Bishop Abouna was born on March 23, 1943 in the village of Bedar, outside the northern Iraqi town of Zakho.  At the age of 14, he joined St Peter’s Seminary, then based in the northern city of Mosul, and was ordained a priest for the Chaldean Catholic Church on June 5, 1966.

He was a parish priest in the diocese of Basra in southern Iraq from 1967 and four years later he was appointed parish priest of St Joseph the Worker’s Church, Baghdad, where he served for 20 years.  In 1989 he became personal secretary to Chaldean Catholic leader Patriarch Raphael I Bidawid of Baghdad.

In the early 90’s Abouna was then assigned to the town of Ealing in West London to care for the Chaldean Catholic Mission in England.  For eleven years he served in England and on November 11th, 2002 he was elected and named the Auxiliary Bishop of Bahdad and returned back to Iraq for service.  Shortly thereafter, Pope John Paul II ordained the Bishop to the episcopate in Rome. 

During the fall of Saddam Hussein Iraqi Christians fell victim to extreme violence and were among the worst to suffer.  Bishop Abouna sought to help the Iraqi people with consistent calls for peace and personally helped victims providing food, shelter, and at times sanctuary.  In the face of insurgent activity the Bishop was often threatened and his work targeted for attacks, including bomb attacks on churches and threats of violence against both Christian and non-Christian Iraqi people.
 
Archbishop Louis Sako of Kirkuk said: “Bishop Abouna was a very good and humble man, very open-minded.
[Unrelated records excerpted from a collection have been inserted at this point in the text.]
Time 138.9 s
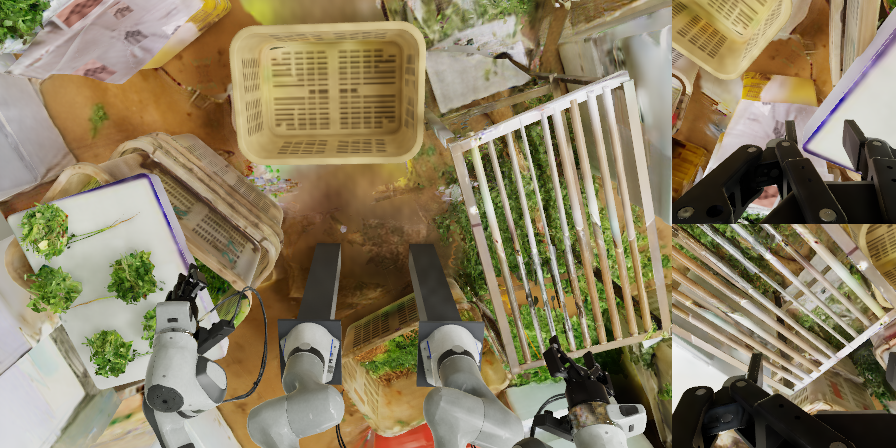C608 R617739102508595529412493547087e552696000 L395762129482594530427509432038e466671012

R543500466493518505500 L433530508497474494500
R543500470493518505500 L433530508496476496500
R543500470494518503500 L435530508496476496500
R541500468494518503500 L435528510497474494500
He really took care of each one of his priests and he always worked for the unity of the Church. I hope he can pray for us from heaven.”
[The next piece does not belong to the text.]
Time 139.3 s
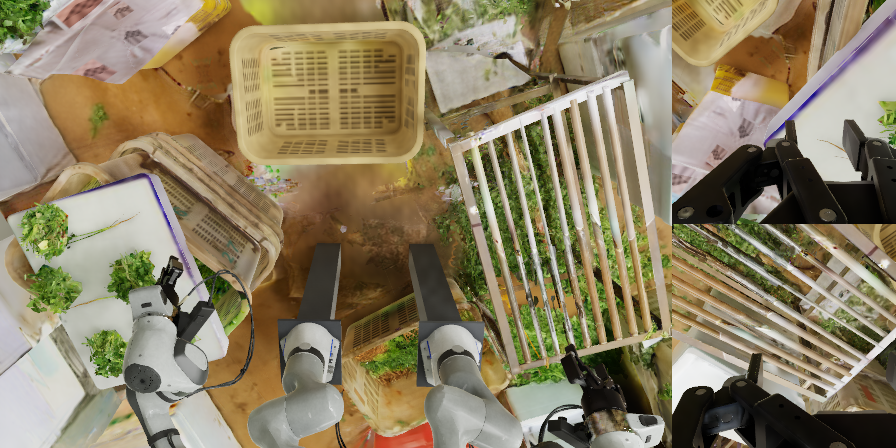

Known as the keeper of Iraq’s past and caretaker of Iraq’s Christian future the Bishop had great concern for the priests and seminarians he was in charge of guiding.  Bishop Abouna’s led the effort to relocate St Peter’s Seminary away from Baghdad where the situation had become dangerous and dire.  The college housed centuries upon centuries of Iraqi history, reaching as far back as to the days of the Old Testament and were at immediate risk of being lost forever. 

Weeks prior to his passing flowers in the garden of Christian faith in Iraq were blooming.   Chaldean archbishop of Kirkuk, Msgr. Louis Sako, describes the ordination of two new priests held on July 16, in the cathedral of his diocese. It can be said that July saw a real flowering of priestly ordinations which have infused new life into the Christian community, prostrated by continuing sectarian violence and the political instability that plagues Iraq.
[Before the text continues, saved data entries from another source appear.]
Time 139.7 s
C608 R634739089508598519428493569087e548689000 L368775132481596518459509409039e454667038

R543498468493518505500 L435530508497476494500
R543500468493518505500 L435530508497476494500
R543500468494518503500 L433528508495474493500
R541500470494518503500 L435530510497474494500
Together with the two priests, four permanent deacons were ordained today. Before them, on July 9, it was the turn of another priest consecrated July 9 in Dohok, in the north, while a fourth priest will be ordained on July 23 in Karamless in the diocese of Mosul. Even the Syro-Catholic Church of Bartella and Karakosh were gifted with new priests this month.

"It 's a sign of vitality and hope to see these young people consecrated to the Lord and to the service of their brothers living in great suffering, in this time of tribulation and darkness," said Msgr. Sako.

The mass celebrated by Msgr. Sako, was attended by many faithful, united in prayer and joy, "so that these new priests may bring the message of God who is love and peace to all without distinction" the prelate said. In his homily, the Archbishop reminded the new priests to live the gift of God as Mary did, as a personal relationship that changed her life: "Like Her, we must 'keep all these things, reflecting on them in our heart' (Lk 2 19:51). Prayer is a true shield of protection, provided that it is done in humility. Mary said, 'I am the handmaid of the Lord', we too are servants of the Lord. Prayer is the distinctive characteristic that allows people to see Christ in our apostolate".

Husam Hamammi says, “We mourn the passing of an Iraqi champion of Christian faith who taught us that true Christians are called to serve the needs of others.  He has now gone to heaven to look over all of us.  He was at peace.  Seeing new priests and deacons being ordained gave him great rest and hope for Iraq.”